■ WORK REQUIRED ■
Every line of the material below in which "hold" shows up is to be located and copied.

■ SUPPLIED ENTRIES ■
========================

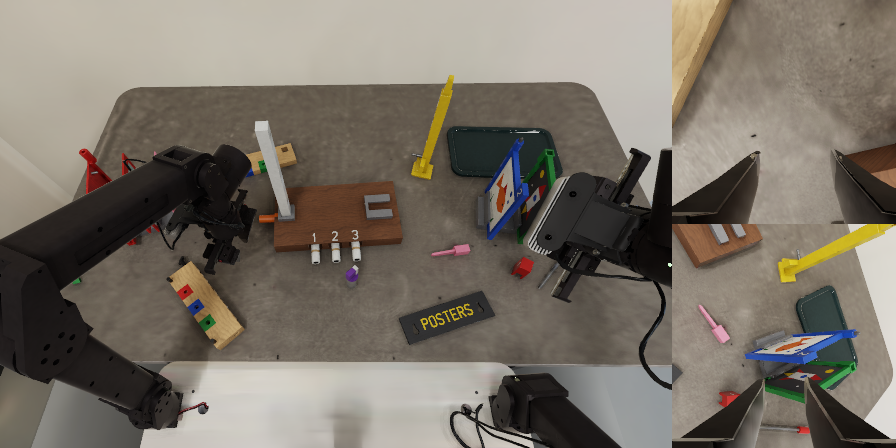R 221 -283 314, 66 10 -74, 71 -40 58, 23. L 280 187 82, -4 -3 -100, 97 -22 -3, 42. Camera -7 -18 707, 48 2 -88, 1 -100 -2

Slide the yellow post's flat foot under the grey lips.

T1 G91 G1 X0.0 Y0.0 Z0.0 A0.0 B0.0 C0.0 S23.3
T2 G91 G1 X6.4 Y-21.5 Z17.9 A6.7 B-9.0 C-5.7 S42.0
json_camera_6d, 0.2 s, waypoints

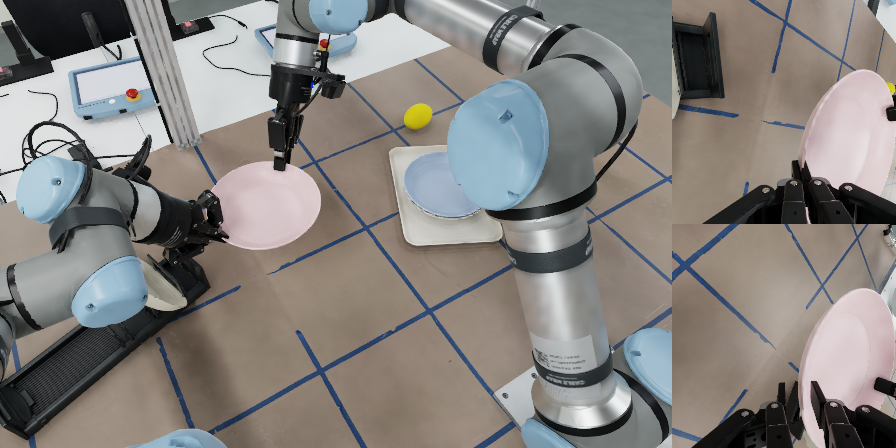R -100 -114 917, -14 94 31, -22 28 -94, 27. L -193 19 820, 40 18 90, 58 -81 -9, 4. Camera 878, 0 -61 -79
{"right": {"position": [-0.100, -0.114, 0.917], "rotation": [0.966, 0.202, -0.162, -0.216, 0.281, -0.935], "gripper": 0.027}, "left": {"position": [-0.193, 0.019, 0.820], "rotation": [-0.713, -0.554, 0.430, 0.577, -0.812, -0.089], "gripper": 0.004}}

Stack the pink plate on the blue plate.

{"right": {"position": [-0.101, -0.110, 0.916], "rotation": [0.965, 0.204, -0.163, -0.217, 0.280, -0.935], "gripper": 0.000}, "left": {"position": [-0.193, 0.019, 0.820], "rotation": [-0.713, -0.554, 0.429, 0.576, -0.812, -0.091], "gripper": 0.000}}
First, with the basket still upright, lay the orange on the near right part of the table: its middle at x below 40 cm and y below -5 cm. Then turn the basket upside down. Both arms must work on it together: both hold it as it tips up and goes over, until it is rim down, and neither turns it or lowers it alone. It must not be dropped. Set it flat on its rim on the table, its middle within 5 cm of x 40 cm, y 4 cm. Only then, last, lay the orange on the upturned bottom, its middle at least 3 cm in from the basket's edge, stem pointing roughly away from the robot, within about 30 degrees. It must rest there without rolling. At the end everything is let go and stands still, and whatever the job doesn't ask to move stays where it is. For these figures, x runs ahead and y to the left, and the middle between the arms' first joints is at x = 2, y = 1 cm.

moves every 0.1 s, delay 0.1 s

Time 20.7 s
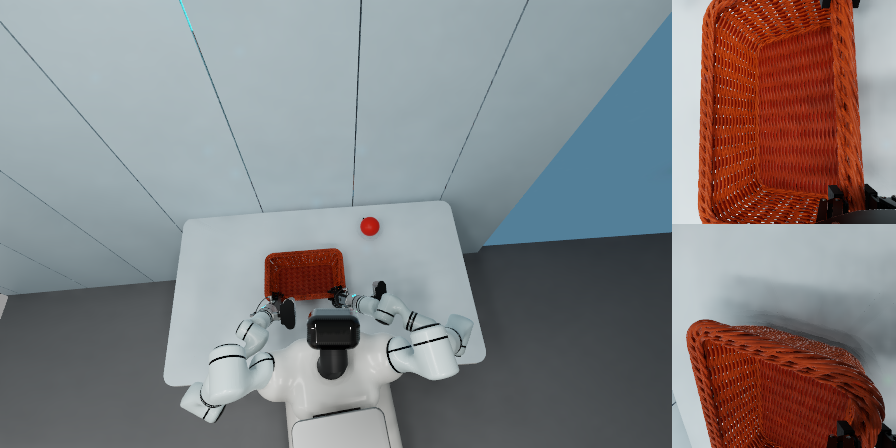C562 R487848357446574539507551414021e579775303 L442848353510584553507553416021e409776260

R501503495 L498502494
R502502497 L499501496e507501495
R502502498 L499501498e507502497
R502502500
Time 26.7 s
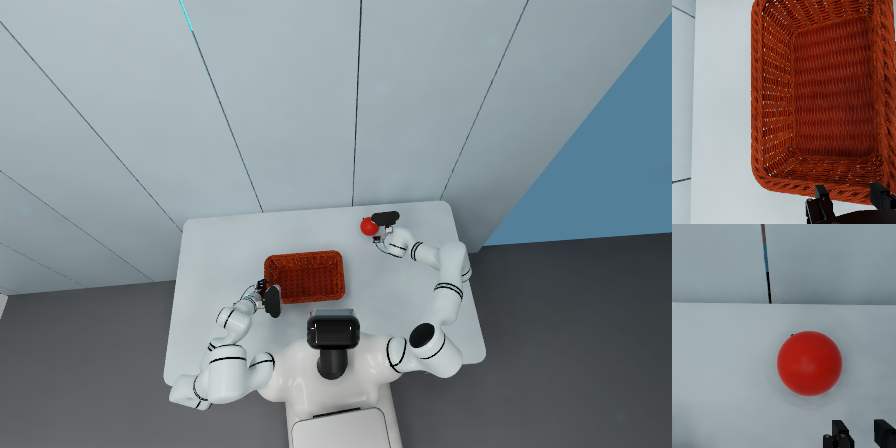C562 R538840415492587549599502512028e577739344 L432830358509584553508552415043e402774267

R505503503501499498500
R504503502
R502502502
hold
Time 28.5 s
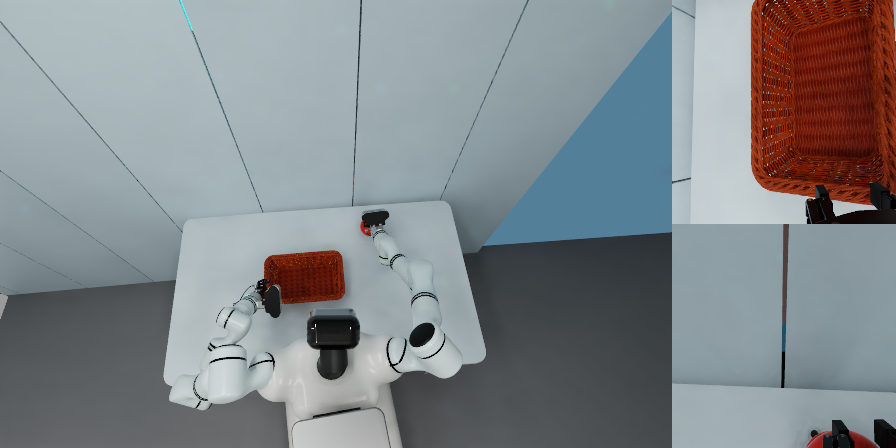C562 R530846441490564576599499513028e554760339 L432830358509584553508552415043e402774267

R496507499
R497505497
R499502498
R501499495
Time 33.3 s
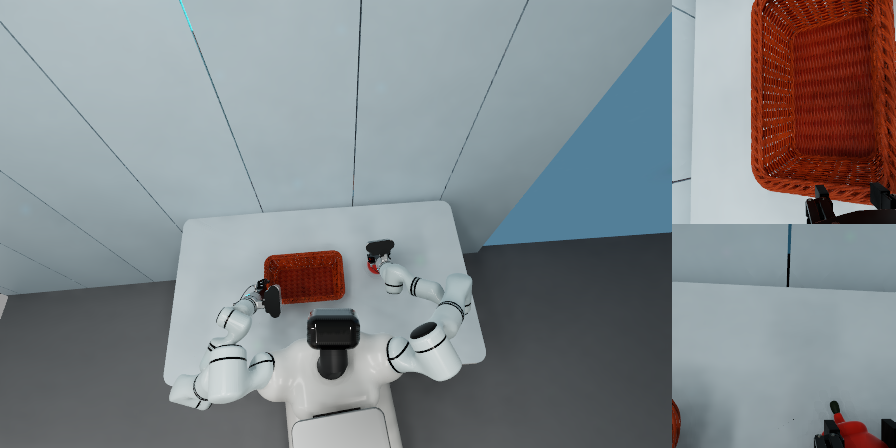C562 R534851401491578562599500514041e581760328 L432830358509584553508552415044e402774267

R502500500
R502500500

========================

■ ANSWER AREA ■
First, with the basket still upright, lay the orange on the near right part of the table: its middle at x below 40 cm and y below -5 cm. Then turn the basket upside down. Both arms must work on it together: both hold it as it tips up and goes over, until it is rim down, and neither turns it or lowers it alone. It must not be dropped. Set it flat on its rim on the table, its middle within 5 cm of x 40 cm, y 4 cm. Only then, last, lay the orange on the upturned bottom, its middle at least 3 cm in from the basket's edge, stem pointing roughly away from the robot, within about 30 degrees. It must rest there without rolling. At the end everything is let go and stands still, and whatever the job doesn't ask to move stays where it is. For these figures, x runs ahead and y to the left, and the middle between the arms' first joints is at x = 2, y = 1 cm.
hold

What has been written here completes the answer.